They Agreed To A Stranger's Sexual Fantasy Involving A Broom. But They Had The Wrong House.

A court decision this month in Australia contained some helpful advice: Always double-check you have the right address if you're going to a stranger's place for role play.

When the Australian man awoke to use the bathroom in his rural New South Wales home shortly after 6 a.m. on a Sunday last July, he noticed a light on his lounge room.

Assuming it was a friend who comes over to use his kitchen to make coffee, he yelled out for them to leave.

“Bugger off, it’s too early," the man said.

But in the darkness, he heard a stranger's voice reply.

“Is your name Kevin?” the stranger asked.

In shock, the man ripped off his sleep apnea mask and turned on his bedside lamp. Next to his bed, he saw two men holding machetes.

"What’s your name?” one of the men asked. He told the men his name.

"Are you sure you are not Kevin? As we were told to come to...pick up Kevin," one of the strangers responded.

The man told them no one named Kevin lived at the address or had ever lived there. Seemingly satisfied, the men started leaving.

"Sorry, mate," said one of them, shaking the shocked man's hand.

"Bye," said the other.

This bizarre interaction at a home in Goolgowi, almost seven hours west of Sydney, was not a crime, an Australian judge ruled this month, but rather the result of a bumbling attempt at carrying out another man's sexual fantasy, which went horribly wrong.

In exchange for $5,000, the two men had agreed to tie up a man they had never met, then rub his underwear with a broom. There was just one problem: They had the wrong address.

In a May 15 decision that was posted online on Tuesday, District Court Judge Sean Grant found one of the machete-wielding men, Terrence Leroy, not guilty of breaking and entering while armed with a weapon.

"The facts of the case are unusual," the judge conceded at the start of his ruling.

From the facts laid out in the case, it appears there was some confusion that resulted when the man seeking the sexual role-play, Kevin, moved houses and his hired helpers confused the number of his new address with his old street.

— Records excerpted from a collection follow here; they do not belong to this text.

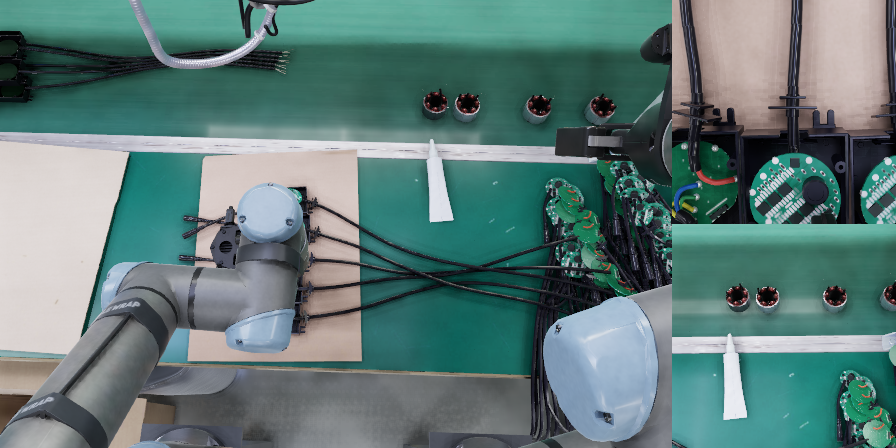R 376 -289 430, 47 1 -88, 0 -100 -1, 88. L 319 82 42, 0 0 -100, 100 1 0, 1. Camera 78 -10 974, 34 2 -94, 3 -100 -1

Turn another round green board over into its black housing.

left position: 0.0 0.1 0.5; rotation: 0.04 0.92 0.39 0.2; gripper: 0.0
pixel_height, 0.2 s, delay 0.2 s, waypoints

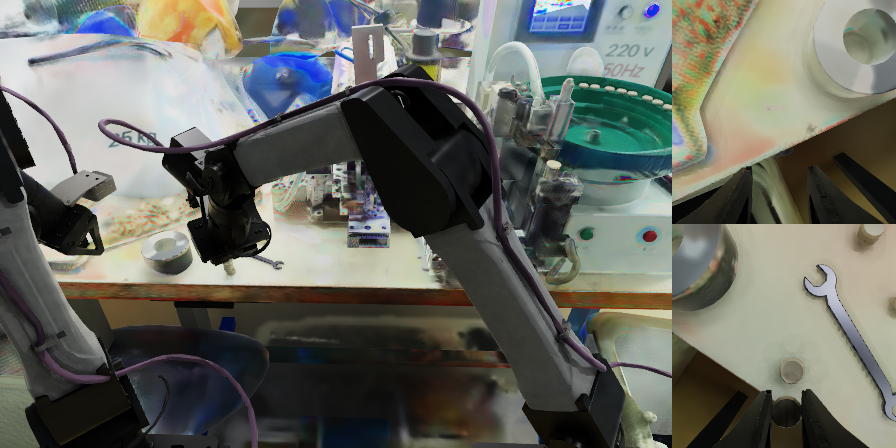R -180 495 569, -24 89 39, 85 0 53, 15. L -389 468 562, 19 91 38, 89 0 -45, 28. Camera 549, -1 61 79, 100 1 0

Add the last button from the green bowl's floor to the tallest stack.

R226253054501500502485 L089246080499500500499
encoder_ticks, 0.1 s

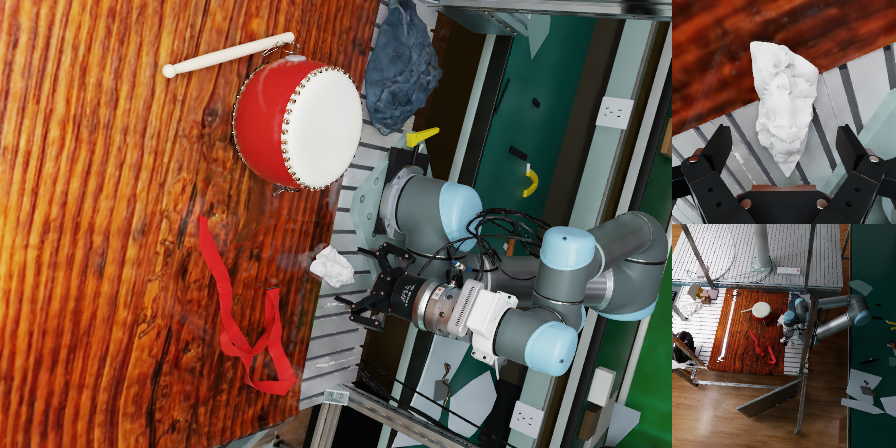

Leroy's attorney argued his client entered the shocked man's home without criminal intent: "It was a commercial agreement to tie up and stroke a semi-naked man in his underpants with a broom. Entry was not with intent to intimidate."

Prosecutors argued the machetes had not been part of Kevin's sexual requests, but the judge ruled the pair were essentially improvising as part of the role-play.

"They carried the machetes either as a prop or something to use in that fantasy," he wrote. "The fantasy was unscripted and there was discretion as to how it would be carried out."

The judge subsequently found Leroy had no intent to commit the crime of intimidation when he entered the house and was therefore not guilty.

He also found the two men treated the shocked man relatively well despite the bizarre circumstances.

"They were polite and respectful," he wrote.